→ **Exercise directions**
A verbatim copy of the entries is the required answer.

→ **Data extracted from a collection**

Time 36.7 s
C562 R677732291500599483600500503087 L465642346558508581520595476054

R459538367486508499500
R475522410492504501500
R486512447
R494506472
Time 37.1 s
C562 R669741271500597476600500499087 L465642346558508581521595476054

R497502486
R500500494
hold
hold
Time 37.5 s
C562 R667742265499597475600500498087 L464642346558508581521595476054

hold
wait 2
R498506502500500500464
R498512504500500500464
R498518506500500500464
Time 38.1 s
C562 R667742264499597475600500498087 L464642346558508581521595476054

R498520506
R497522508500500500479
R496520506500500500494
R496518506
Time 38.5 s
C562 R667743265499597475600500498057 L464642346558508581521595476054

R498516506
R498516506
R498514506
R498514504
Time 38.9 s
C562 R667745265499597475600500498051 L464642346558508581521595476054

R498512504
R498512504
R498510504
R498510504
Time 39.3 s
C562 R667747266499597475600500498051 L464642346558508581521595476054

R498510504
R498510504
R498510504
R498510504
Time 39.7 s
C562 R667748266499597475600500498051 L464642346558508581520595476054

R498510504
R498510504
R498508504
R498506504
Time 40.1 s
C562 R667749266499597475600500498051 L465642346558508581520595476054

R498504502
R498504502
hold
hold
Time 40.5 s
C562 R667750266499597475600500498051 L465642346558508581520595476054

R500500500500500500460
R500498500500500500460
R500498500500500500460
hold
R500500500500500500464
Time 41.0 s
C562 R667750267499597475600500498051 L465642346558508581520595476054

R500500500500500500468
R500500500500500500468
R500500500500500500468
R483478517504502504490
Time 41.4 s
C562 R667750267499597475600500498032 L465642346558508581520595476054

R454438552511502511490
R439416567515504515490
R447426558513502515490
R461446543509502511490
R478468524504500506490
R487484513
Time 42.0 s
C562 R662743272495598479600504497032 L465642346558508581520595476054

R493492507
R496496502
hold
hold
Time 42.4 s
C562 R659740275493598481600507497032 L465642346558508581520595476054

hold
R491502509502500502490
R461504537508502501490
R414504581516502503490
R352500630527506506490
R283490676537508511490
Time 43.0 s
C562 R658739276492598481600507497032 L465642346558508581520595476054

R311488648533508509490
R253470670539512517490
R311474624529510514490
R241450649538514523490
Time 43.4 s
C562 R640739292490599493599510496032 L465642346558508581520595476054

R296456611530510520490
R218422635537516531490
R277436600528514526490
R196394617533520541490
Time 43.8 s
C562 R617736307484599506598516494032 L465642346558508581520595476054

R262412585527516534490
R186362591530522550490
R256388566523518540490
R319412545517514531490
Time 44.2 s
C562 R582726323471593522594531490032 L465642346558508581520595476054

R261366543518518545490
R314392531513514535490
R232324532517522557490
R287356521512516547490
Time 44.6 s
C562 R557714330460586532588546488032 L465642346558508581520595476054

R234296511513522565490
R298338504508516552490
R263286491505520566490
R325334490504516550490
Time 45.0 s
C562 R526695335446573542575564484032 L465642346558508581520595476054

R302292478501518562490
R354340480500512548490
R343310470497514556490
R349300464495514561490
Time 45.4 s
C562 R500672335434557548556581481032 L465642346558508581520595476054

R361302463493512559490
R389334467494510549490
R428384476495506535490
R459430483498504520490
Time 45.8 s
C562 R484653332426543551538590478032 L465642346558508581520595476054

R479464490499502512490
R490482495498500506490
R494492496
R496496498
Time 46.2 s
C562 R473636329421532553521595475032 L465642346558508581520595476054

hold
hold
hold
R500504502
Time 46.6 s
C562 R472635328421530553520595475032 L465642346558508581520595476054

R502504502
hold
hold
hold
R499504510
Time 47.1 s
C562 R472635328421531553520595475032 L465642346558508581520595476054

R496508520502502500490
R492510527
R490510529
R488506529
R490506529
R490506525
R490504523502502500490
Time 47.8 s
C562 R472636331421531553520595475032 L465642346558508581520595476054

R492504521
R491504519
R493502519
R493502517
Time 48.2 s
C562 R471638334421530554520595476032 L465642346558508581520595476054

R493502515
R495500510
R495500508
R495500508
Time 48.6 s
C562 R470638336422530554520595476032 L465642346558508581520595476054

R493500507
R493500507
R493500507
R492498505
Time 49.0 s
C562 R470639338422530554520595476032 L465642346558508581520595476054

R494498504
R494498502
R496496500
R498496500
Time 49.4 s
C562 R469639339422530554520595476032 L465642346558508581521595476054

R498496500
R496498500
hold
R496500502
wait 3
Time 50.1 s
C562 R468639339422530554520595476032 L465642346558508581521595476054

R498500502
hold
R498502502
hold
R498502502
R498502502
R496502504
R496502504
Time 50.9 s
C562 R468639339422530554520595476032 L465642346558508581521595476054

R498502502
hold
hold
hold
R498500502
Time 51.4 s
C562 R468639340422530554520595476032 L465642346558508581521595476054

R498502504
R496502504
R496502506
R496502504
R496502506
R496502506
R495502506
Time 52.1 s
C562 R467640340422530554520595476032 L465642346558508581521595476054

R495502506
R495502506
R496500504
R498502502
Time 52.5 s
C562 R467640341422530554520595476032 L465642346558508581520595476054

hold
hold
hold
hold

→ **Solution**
Time 36.7 s
C562 R677732291500599483600500503087 L465642346558508581520595476054

R459538367486508499500
R475522410492504501500
R486512447
R494506472
Time 37.1 s
C562 R669741271500597476600500499087 L465642346558508581521595476054

R497502486
R500500494
hold
hold
Time 37.5 s
C562 R667742265499597475600500498087 L464642346558508581521595476054

hold
wait 2
R498506502500500500464
R498512504500500500464
R498518506500500500464
Time 38.1 s
C562 R667742264499597475600500498087 L464642346558508581521595476054

R498520506
R497522508500500500479
R496520506500500500494
R496518506
Time 38.5 s
C562 R667743265499597475600500498057 L464642346558508581521595476054

R498516506
R498516506
R498514506
R498514504
Time 38.9 s
C562 R667745265499597475600500498051 L464642346558508581521595476054

R498512504
R498512504
R498510504
R498510504
Time 39.3 s
C562 R667747266499597475600500498051 L464642346558508581521595476054

R498510504
R498510504
R498510504
R498510504
Time 39.7 s
C562 R667748266499597475600500498051 L464642346558508581520595476054

R498510504
R498510504
R498508504
R498506504
Time 40.1 s
C562 R667749266499597475600500498051 L465642346558508581520595476054

R498504502
R498504502
hold
hold
Time 40.5 s
C562 R667750266499597475600500498051 L465642346558508581520595476054

R500500500500500500460
R500498500500500500460
R500498500500500500460
hold
R500500500500500500464
Time 41.0 s
C562 R667750267499597475600500498051 L465642346558508581520595476054

R500500500500500500468
R500500500500500500468
R500500500500500500468
R483478517504502504490
Time 41.4 s
C562 R667750267499597475600500498032 L465642346558508581520595476054

R454438552511502511490
R439416567515504515490
R447426558513502515490
R461446543509502511490
R478468524504500506490
R487484513
Time 42.0 s
C562 R662743272495598479600504497032 L465642346558508581520595476054

R493492507
R496496502
hold
hold
Time 42.4 s
C562 R659740275493598481600507497032 L465642346558508581520595476054

hold
R491502509502500502490
R461504537508502501490
R414504581516502503490
R352500630527506506490
R283490676537508511490
Time 43.0 s
C562 R658739276492598481600507497032 L465642346558508581520595476054

R311488648533508509490
R253470670539512517490
R311474624529510514490
R241450649538514523490
Time 43.4 s
C562 R640739292490599493599510496032 L465642346558508581520595476054

R296456611530510520490
R218422635537516531490
R277436600528514526490
R196394617533520541490
Time 43.8 s
C562 R617736307484599506598516494032 L465642346558508581520595476054

R262412585527516534490
R186362591530522550490
R256388566523518540490
R319412545517514531490
Time 44.2 s
C562 R582726323471593522594531490032 L465642346558508581520595476054

R261366543518518545490
R314392531513514535490
R232324532517522557490
R287356521512516547490
Time 44.6 s
C562 R557714330460586532588546488032 L465642346558508581520595476054

R234296511513522565490
R298338504508516552490
R263286491505520566490
R325334490504516550490
Time 45.0 s
C562 R526695335446573542575564484032 L465642346558508581520595476054

R302292478501518562490
R354340480500512548490
R343310470497514556490
R349300464495514561490
Time 45.4 s
C562 R500672335434557548556581481032 L465642346558508581520595476054

R361302463493512559490
R389334467494510549490
R428384476495506535490
R459430483498504520490
Time 45.8 s
C562 R484653332426543551538590478032 L465642346558508581520595476054

R479464490499502512490
R490482495498500506490
R494492496
R496496498
Time 46.2 s
C562 R473636329421532553521595475032 L465642346558508581520595476054

hold
hold
hold
R500504502
Time 46.6 s
C562 R472635328421530553520595475032 L465642346558508581520595476054

R502504502
hold
hold
hold
R499504510
Time 47.1 s
C562 R472635328421531553520595475032 L465642346558508581520595476054

R496508520502502500490
R492510527
R490510529
R488506529
R490506529
R490506525
R490504523502502500490
Time 47.8 s
C562 R472636331421531553520595475032 L465642346558508581520595476054

R492504521
R491504519
R493502519
R493502517
Time 48.2 s
C562 R471638334421530554520595476032 L465642346558508581520595476054

R493502515
R495500510
R495500508
R495500508
Time 48.6 s
C562 R470638336422530554520595476032 L465642346558508581520595476054

R493500507
R493500507
R493500507
R492498505
Time 49.0 s
C562 R470639338422530554520595476032 L465642346558508581520595476054

R494498504
R494498502
R496496500
R498496500
Time 49.4 s
C562 R469639339422530554520595476032 L465642346558508581521595476054

R498496500
R496498500
hold
R496500502
wait 3
Time 50.1 s
C562 R468639339422530554520595476032 L465642346558508581521595476054

R498500502
hold
R498502502
hold
R498502502
R498502502
R496502504
R496502504
Time 50.9 s
C562 R468639339422530554520595476032 L465642346558508581521595476054

R498502502
hold
hold
hold
R498500502
Time 51.4 s
C562 R468639340422530554520595476032 L465642346558508581521595476054

R498502504
R496502504
R496502506
R496502504
R496502506
R496502506
R495502506
Time 52.1 s
C562 R467640340422530554520595476032 L465642346558508581521595476054

R495502506
R495502506
R496500504
R498502502
Time 52.5 s
C562 R467640341422530554520595476032 L465642346558508581520595476054

hold
hold
hold
hold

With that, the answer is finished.